Desdurmo nas trevas o novelo finito dos segundos,
habitada de in-sonhos,
desapossada de porvires.
O corpo é um desprazer de agulhas
álgidas que semeam brasas em músculos e ossos,
lancinantes,
cáusticas,
de que vingará a desolação.

Vem do caminho o lampião a me perfurar as pálpebras fechadas,
tremeluzindo em disfarçada ilusão de estrela
entre a folhagem decrescente do bordo japonês
a que o vento, irado com o mundo,
dá asas caprichosas.

E não durmo e não durmo
sobre o leito de dentes que me cravaste,
antes de a virares do avesso, na pele:
maninho e descarnado sequeiro!

P.S.:
Disto, afirmam eles, não se morre;
mas na dúvida, discrepo:
Desviver o tempo minguante
não é tricotar passos de moribundo?

quarta-feira, 11 de novembro de 2009

Nuvens e claros

Às vezes é agora e no quintal,
que é o mundo,
tem uma luz tão radiosa
e limpa
que a gente pensa:

Será que se abro a janela
vou ver o meu rosto desenhado no ar
como num espelho?

É assim o outono: contrastes.

terça-feira, 10 de novembro de 2009

Onde é nenhures

Fugir é morrer dum lugar...
"O dia em que explodiu Mabata-bata" em Vozes anoitecidas.
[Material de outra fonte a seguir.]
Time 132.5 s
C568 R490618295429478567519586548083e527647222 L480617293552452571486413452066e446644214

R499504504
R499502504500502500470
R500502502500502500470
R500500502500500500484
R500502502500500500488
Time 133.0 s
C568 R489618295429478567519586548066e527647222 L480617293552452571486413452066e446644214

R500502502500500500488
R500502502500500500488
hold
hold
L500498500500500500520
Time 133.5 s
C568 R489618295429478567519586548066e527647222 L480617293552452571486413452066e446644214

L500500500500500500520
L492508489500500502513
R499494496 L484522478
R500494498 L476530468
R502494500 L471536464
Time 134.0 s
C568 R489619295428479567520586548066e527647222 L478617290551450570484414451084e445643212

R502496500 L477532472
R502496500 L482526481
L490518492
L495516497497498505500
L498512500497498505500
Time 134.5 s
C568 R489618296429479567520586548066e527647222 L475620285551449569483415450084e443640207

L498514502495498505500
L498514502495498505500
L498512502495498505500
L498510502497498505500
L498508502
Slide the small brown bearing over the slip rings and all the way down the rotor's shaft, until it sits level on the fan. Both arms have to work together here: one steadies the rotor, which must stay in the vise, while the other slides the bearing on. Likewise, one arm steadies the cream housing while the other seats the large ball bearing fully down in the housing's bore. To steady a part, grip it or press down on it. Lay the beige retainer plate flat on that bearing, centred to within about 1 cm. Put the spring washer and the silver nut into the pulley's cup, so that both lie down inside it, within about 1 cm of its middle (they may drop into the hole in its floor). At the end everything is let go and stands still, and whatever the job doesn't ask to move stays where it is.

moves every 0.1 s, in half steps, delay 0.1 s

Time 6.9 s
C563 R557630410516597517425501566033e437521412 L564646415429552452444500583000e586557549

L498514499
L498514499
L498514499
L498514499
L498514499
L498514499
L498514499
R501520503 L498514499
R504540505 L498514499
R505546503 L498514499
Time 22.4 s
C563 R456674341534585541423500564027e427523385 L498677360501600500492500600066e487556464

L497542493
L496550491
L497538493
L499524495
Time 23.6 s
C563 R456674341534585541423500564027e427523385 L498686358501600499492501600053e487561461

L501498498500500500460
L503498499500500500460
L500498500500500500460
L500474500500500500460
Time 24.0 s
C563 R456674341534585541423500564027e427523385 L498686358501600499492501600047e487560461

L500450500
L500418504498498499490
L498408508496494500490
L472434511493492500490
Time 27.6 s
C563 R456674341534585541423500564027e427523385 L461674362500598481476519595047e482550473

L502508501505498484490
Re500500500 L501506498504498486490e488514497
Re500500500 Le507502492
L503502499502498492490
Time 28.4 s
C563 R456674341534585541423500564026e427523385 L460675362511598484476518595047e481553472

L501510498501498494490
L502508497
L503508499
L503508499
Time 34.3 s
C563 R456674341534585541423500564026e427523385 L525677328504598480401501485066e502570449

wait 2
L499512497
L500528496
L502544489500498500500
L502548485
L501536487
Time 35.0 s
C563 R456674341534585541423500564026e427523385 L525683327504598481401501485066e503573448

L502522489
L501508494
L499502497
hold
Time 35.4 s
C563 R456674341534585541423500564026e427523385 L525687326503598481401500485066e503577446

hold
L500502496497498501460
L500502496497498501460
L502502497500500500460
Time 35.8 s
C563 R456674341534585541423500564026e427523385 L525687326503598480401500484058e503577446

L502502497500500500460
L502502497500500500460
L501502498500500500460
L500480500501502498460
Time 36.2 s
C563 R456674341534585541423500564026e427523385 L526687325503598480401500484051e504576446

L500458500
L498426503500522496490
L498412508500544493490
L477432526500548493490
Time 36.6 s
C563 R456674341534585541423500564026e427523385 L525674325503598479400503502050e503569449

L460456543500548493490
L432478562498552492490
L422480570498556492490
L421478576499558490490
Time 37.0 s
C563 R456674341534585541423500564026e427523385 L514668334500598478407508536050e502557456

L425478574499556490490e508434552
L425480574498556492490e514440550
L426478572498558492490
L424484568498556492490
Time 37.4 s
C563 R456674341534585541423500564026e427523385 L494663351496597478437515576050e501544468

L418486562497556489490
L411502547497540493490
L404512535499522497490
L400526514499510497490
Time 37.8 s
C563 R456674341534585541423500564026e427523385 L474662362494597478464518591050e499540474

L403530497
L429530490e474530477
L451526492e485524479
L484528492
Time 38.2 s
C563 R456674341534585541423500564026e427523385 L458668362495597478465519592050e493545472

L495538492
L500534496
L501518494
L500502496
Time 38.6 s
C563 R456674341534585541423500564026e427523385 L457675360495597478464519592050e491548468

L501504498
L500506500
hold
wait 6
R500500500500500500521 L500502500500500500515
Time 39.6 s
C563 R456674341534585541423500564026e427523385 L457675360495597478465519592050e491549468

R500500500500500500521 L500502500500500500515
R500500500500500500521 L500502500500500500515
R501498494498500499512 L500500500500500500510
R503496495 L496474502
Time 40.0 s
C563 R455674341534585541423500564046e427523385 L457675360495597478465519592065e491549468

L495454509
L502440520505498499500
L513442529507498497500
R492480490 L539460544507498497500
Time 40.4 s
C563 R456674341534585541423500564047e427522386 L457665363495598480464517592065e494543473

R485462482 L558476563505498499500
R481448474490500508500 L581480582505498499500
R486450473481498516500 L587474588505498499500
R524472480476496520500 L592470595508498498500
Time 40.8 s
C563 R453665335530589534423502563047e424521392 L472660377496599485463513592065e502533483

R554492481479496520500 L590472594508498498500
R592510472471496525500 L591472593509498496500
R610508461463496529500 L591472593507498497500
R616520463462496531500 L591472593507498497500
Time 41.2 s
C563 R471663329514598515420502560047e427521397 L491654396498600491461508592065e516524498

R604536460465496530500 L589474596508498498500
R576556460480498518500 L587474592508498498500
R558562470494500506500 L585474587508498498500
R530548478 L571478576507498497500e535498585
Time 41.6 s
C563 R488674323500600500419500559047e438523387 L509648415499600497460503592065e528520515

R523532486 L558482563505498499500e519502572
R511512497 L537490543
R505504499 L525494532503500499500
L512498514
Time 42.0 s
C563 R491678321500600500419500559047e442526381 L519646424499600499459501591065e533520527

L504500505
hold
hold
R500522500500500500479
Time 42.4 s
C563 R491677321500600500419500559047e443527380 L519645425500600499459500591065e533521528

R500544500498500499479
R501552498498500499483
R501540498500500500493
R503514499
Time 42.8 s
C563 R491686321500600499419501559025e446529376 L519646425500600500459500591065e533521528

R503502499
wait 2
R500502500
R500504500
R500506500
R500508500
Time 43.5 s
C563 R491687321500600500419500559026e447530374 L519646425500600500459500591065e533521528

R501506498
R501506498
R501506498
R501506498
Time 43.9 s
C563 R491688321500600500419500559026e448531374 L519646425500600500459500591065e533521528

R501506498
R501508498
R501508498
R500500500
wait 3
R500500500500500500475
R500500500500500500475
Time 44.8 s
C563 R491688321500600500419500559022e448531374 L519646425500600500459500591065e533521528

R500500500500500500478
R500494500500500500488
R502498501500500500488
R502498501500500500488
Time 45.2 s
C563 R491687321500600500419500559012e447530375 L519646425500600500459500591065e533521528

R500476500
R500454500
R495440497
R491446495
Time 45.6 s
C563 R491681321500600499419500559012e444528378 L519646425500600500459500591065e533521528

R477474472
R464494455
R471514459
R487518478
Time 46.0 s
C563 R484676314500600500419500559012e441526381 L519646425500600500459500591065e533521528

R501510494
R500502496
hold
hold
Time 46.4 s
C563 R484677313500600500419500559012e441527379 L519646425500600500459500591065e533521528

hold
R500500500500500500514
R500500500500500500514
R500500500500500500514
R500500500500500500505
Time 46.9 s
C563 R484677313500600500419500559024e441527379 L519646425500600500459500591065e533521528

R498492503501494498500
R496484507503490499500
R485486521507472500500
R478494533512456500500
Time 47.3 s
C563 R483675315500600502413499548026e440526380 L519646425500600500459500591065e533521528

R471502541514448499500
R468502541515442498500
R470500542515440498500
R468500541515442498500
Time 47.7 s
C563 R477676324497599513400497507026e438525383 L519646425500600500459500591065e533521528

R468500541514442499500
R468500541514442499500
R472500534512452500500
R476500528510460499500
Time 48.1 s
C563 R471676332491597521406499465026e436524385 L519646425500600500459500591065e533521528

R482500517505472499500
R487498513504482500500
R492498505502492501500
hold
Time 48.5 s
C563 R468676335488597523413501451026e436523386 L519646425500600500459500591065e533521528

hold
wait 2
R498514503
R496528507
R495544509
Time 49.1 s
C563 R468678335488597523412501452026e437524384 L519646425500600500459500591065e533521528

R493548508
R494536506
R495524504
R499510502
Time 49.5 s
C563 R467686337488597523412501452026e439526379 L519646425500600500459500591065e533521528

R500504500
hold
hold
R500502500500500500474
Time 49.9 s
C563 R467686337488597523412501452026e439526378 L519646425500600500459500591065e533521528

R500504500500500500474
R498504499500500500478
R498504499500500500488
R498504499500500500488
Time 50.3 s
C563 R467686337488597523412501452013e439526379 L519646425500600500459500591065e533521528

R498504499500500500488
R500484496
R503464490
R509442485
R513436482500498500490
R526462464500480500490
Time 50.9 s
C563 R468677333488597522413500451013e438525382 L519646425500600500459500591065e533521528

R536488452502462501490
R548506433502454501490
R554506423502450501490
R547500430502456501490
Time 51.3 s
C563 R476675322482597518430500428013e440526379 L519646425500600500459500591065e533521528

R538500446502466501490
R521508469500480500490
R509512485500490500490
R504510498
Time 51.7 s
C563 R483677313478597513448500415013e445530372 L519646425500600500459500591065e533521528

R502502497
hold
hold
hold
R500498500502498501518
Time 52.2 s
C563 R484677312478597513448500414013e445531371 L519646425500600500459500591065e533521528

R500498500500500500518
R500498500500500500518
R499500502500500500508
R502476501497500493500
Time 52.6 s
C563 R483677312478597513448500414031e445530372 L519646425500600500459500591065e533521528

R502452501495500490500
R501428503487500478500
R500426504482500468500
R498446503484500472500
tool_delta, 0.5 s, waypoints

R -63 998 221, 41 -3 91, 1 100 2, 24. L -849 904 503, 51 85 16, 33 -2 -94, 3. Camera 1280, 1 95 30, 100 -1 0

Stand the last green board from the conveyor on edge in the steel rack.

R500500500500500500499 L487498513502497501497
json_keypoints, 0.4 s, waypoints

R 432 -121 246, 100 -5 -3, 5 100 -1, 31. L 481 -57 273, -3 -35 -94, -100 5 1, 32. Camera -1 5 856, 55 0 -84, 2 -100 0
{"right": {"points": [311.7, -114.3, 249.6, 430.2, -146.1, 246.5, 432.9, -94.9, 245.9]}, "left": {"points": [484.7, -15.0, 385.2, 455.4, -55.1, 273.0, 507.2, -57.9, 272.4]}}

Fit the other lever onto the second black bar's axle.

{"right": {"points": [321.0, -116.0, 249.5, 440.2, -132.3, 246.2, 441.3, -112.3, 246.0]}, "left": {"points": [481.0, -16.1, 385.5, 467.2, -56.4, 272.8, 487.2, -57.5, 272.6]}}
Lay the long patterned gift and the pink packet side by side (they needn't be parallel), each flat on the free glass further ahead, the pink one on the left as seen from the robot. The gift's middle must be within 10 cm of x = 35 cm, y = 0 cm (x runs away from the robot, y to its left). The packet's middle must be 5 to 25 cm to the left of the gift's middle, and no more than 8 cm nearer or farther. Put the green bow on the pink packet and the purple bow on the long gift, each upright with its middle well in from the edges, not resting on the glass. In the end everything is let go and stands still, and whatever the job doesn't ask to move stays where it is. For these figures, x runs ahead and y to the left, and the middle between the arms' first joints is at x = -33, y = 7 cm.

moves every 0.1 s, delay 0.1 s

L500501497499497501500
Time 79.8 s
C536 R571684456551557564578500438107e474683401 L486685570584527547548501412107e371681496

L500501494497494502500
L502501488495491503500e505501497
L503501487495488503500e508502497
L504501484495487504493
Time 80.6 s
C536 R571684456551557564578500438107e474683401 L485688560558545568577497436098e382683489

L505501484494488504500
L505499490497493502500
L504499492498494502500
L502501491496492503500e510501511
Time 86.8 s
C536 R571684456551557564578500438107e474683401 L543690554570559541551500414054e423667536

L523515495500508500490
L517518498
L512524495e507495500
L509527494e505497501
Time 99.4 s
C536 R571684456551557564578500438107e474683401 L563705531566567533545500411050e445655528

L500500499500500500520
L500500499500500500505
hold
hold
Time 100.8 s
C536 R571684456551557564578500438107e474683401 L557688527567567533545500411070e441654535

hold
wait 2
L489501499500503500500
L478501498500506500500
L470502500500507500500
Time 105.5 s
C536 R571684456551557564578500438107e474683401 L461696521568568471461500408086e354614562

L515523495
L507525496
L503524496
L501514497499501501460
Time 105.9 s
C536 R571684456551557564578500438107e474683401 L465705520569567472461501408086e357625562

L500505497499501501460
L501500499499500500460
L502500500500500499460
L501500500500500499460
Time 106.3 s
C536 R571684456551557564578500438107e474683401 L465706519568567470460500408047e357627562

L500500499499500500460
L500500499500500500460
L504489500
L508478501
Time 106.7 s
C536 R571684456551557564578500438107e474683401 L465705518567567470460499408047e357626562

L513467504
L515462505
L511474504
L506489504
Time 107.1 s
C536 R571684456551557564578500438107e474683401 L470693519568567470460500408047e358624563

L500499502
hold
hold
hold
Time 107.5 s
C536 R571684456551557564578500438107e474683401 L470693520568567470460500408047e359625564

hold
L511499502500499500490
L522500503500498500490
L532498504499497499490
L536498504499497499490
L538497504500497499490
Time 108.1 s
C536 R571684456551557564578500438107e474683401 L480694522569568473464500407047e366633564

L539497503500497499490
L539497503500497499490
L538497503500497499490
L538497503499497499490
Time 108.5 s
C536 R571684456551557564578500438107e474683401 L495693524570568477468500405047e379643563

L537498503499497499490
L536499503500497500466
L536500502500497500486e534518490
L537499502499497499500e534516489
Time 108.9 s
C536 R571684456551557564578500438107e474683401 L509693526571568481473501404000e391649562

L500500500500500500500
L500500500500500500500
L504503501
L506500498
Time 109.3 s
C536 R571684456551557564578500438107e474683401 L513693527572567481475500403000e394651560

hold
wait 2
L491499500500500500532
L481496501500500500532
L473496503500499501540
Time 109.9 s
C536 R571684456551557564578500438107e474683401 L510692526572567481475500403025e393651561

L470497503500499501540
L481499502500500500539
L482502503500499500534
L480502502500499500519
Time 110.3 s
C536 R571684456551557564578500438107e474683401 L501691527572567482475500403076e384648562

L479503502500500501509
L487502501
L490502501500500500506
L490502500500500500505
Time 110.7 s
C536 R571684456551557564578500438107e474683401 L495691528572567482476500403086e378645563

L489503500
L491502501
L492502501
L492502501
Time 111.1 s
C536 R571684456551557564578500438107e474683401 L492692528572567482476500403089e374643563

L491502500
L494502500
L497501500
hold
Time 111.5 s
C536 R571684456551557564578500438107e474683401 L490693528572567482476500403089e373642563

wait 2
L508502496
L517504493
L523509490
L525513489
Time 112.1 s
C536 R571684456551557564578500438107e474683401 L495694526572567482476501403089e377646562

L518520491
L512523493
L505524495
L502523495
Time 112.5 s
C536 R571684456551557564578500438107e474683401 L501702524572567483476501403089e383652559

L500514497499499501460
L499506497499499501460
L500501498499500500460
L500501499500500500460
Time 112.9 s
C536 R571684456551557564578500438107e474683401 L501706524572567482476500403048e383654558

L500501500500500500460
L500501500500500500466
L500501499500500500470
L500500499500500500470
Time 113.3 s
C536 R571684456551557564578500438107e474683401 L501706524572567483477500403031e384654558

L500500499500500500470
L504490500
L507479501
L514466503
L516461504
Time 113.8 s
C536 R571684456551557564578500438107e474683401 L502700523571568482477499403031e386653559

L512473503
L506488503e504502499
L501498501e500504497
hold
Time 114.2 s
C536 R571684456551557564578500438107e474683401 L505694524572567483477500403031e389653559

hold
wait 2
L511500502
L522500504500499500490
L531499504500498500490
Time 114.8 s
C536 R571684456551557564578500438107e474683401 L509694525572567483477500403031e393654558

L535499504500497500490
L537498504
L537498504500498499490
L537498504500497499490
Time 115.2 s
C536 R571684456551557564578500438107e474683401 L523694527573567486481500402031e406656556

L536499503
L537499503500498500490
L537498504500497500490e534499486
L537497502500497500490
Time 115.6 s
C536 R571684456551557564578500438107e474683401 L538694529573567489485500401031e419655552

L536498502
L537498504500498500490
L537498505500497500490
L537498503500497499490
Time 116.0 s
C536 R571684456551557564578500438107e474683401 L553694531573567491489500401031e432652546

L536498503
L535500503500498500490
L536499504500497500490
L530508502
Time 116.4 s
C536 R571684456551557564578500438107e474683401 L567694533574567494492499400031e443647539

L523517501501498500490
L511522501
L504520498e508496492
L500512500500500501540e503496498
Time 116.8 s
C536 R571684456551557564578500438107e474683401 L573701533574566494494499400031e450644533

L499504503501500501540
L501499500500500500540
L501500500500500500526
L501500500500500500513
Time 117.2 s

Mia Couto


Nem sei quem sou
nem onde existo nem se...

É noite nas horas todas da escuridão,
falta de luz tudo, sombra de avaros tons,
sobre a devastação ampla das ruínas
—entulho, lixo, nem pó— que sou.

O lugar veio-me ao desencontro.
Tecto nem chão me amparando,
esboroaram as paredes no meu corpo
rebentado,
nenhurando-me.

domingo, 8 de novembro de 2009

Recondensação

Talvez convenha transcrever a limpo
com orgulho fátuo, em frases alinhavadas, claras,
de caligrafia escolar,
a prosa mágica dos domingos.

Um caderninho datado aparece,
solitário e prenhe de antigamentes esculpidos,
runfar de merengues, a música dele,
evocações de fantasias e imatérias,
de miragens nunca alcançadas.

As alegrias parvas nem se sabem ocultar,
antes se vestem de panos e estrelinhas nos pés,
perdição delas
em mãos dos assassinos de cores e pirilampos.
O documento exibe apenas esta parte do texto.